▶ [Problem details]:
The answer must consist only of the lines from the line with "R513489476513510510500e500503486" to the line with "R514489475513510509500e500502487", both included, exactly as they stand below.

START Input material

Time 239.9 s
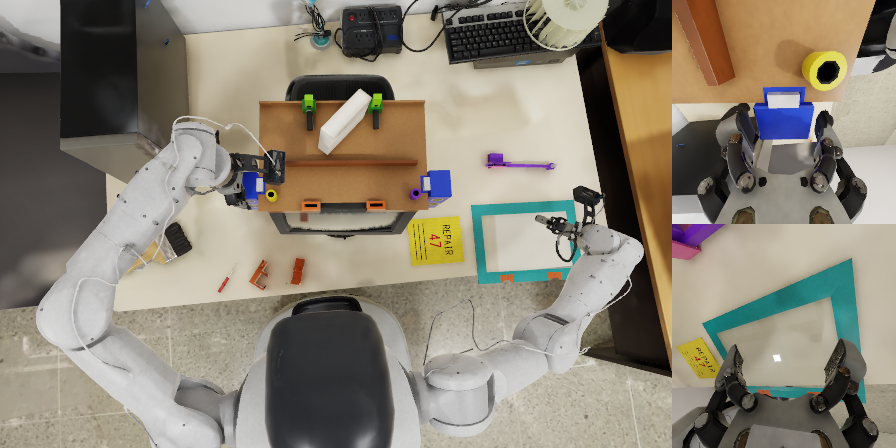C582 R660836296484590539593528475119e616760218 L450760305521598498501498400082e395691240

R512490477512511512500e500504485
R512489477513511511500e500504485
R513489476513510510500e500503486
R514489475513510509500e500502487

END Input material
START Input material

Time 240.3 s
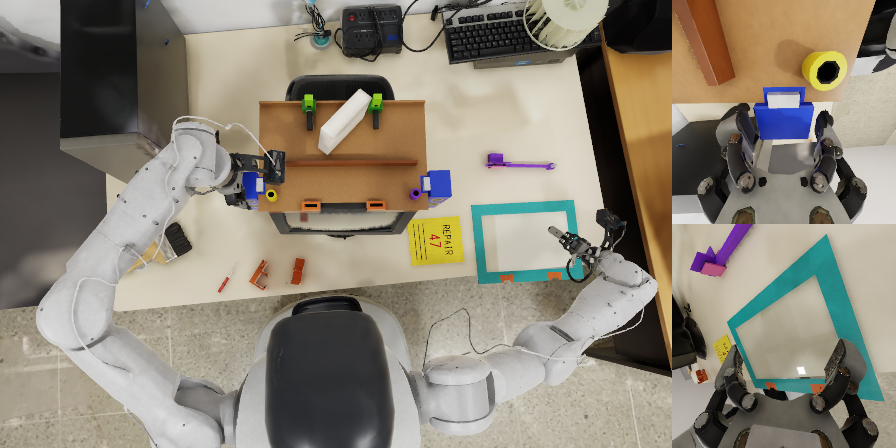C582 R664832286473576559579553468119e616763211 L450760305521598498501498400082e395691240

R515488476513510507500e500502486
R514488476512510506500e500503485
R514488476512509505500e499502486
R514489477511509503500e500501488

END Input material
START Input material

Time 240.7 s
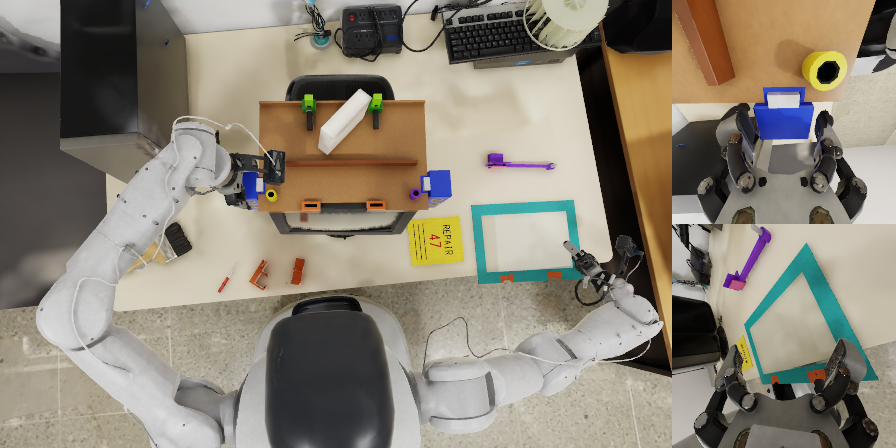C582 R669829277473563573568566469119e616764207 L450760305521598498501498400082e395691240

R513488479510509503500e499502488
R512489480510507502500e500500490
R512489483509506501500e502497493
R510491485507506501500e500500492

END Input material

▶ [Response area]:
R513489476513510510500e500503486
R514489475513510509500e500502487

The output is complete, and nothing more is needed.